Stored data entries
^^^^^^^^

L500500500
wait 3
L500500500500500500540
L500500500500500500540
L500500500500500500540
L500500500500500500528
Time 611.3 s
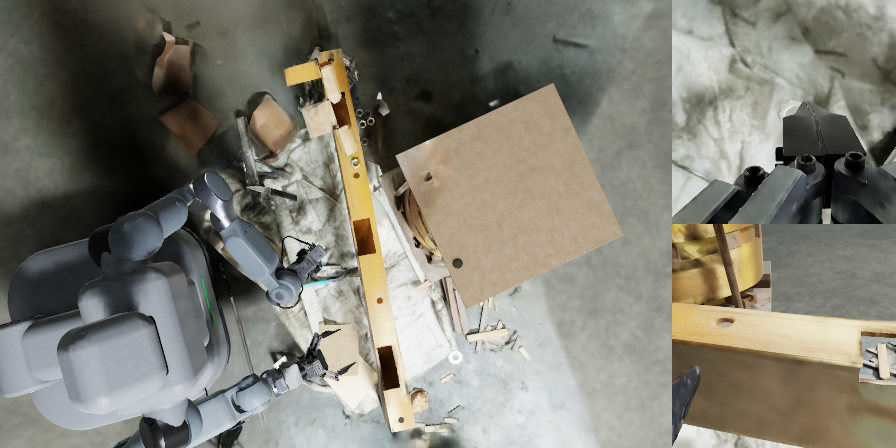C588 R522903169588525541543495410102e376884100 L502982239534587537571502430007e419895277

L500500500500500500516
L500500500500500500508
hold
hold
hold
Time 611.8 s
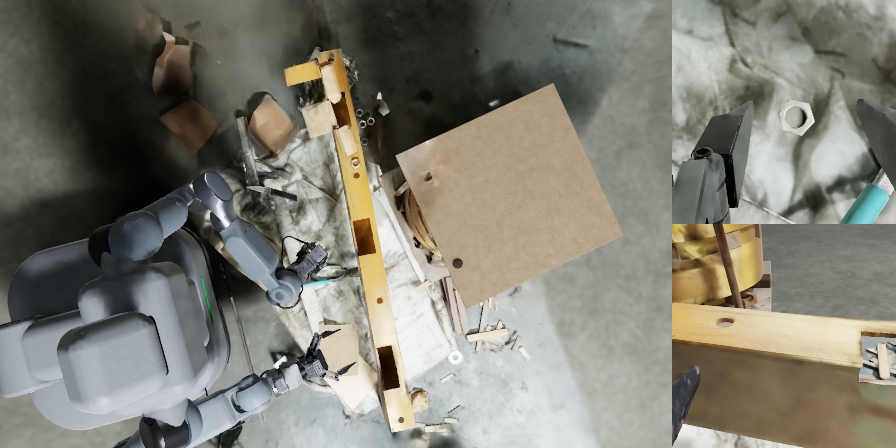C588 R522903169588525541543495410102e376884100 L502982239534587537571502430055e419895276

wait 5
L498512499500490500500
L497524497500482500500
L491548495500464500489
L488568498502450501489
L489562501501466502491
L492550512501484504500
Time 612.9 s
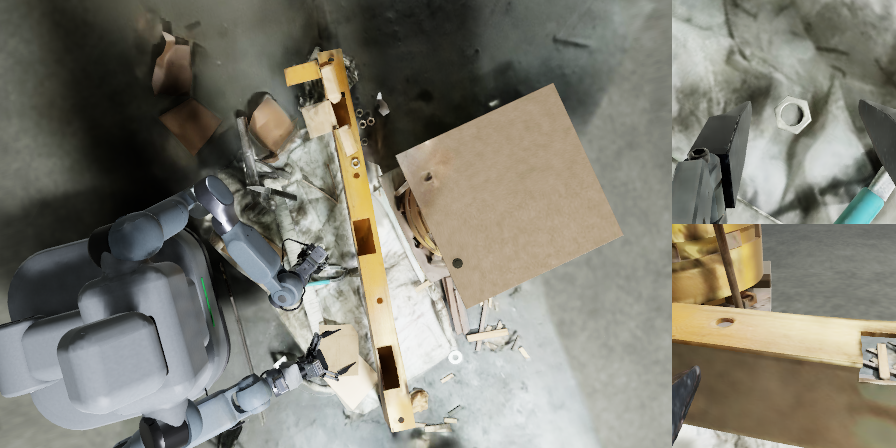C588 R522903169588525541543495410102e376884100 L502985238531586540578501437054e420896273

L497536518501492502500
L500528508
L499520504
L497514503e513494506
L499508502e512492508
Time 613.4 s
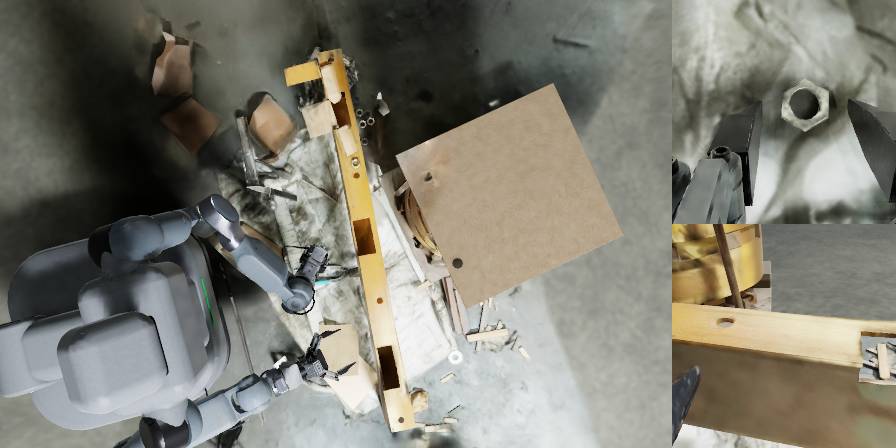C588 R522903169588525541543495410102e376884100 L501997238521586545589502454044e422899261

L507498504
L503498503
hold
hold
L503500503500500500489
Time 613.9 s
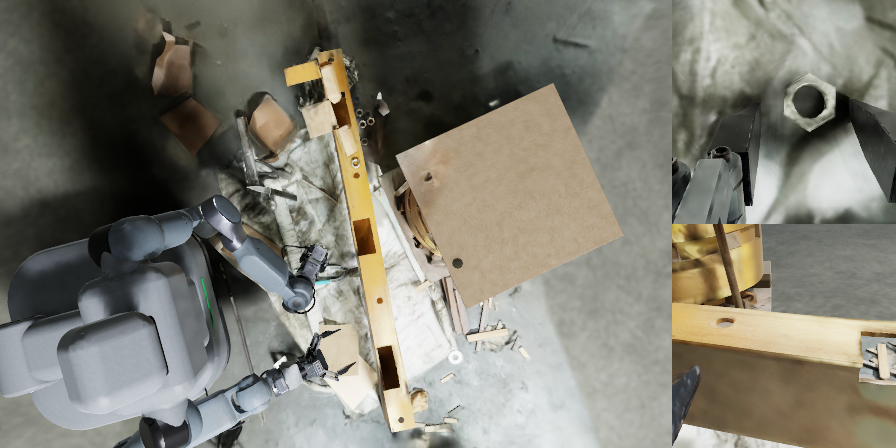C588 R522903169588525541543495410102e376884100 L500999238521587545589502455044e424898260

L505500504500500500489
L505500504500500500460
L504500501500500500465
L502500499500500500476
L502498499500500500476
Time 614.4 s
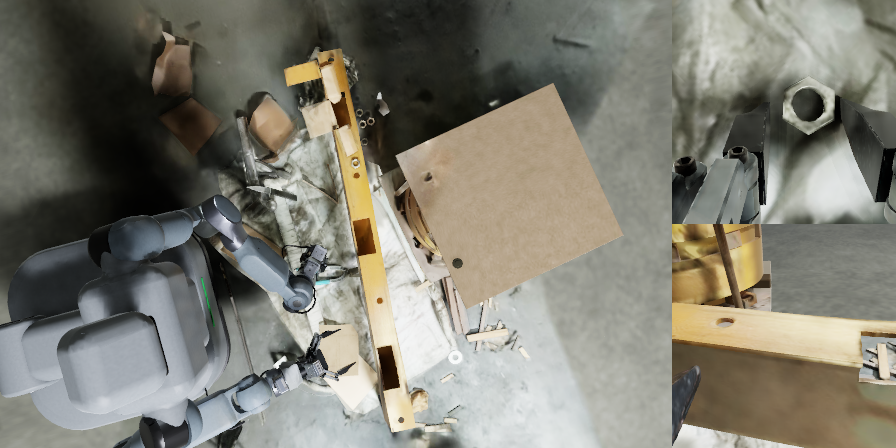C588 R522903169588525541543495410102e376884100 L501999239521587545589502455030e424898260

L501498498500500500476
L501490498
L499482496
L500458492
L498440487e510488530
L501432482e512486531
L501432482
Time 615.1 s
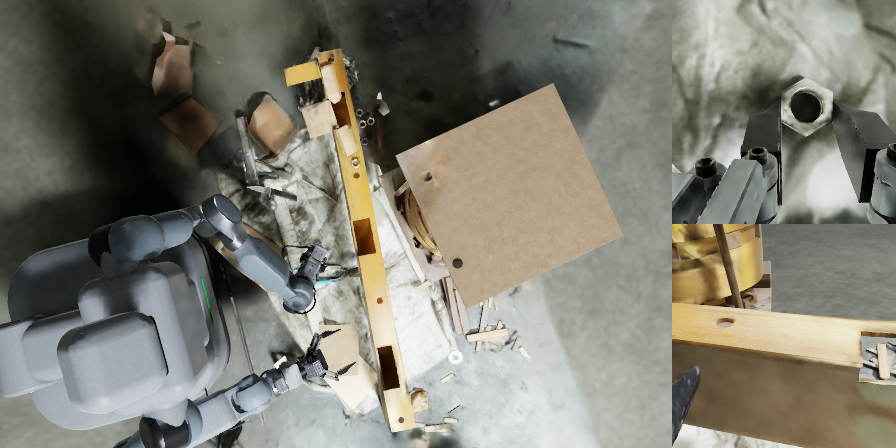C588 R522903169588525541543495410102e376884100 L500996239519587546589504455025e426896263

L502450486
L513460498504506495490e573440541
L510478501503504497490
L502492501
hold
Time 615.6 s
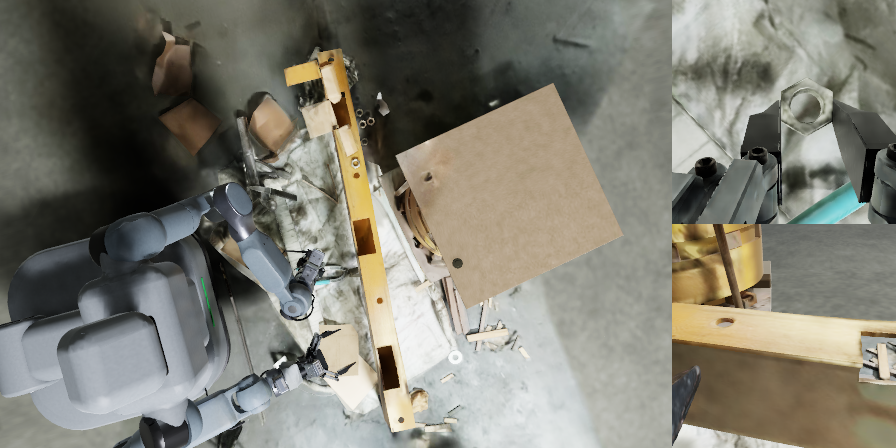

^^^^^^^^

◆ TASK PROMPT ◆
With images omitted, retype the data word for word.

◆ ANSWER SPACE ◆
L500500500
wait 3
L500500500500500500540
L500500500500500500540
L500500500500500500540
L500500500500500500528
Time 611.3 s
C588 R522903169588525541543495410102e376884100 L502982239534587537571502430007e419895277

L500500500500500500516
L500500500500500500508
hold
hold
hold
Time 611.8 s
C588 R522903169588525541543495410102e376884100 L502982239534587537571502430055e419895276

wait 5
L498512499500490500500
L497524497500482500500
L491548495500464500489
L488568498502450501489
L489562501501466502491
L492550512501484504500
Time 612.9 s
C588 R522903169588525541543495410102e376884100 L502985238531586540578501437054e420896273

L497536518501492502500
L500528508
L499520504
L497514503e513494506
L499508502e512492508
Time 613.4 s
C588 R522903169588525541543495410102e376884100 L501997238521586545589502454044e422899261

L507498504
L503498503
hold
hold
L503500503500500500489
Time 613.9 s
C588 R522903169588525541543495410102e376884100 L500999238521587545589502455044e424898260

L505500504500500500489
L505500504500500500460
L504500501500500500465
L502500499500500500476
L502498499500500500476
Time 614.4 s
C588 R522903169588525541543495410102e376884100 L501999239521587545589502455030e424898260

L501498498500500500476
L501490498
L499482496
L500458492
L498440487e510488530
L501432482e512486531
L501432482
Time 615.1 s
C588 R522903169588525541543495410102e376884100 L500996239519587546589504455025e426896263

L502450486
L513460498504506495490e573440541
L510478501503504497490
L502492501
hold
Time 615.6 s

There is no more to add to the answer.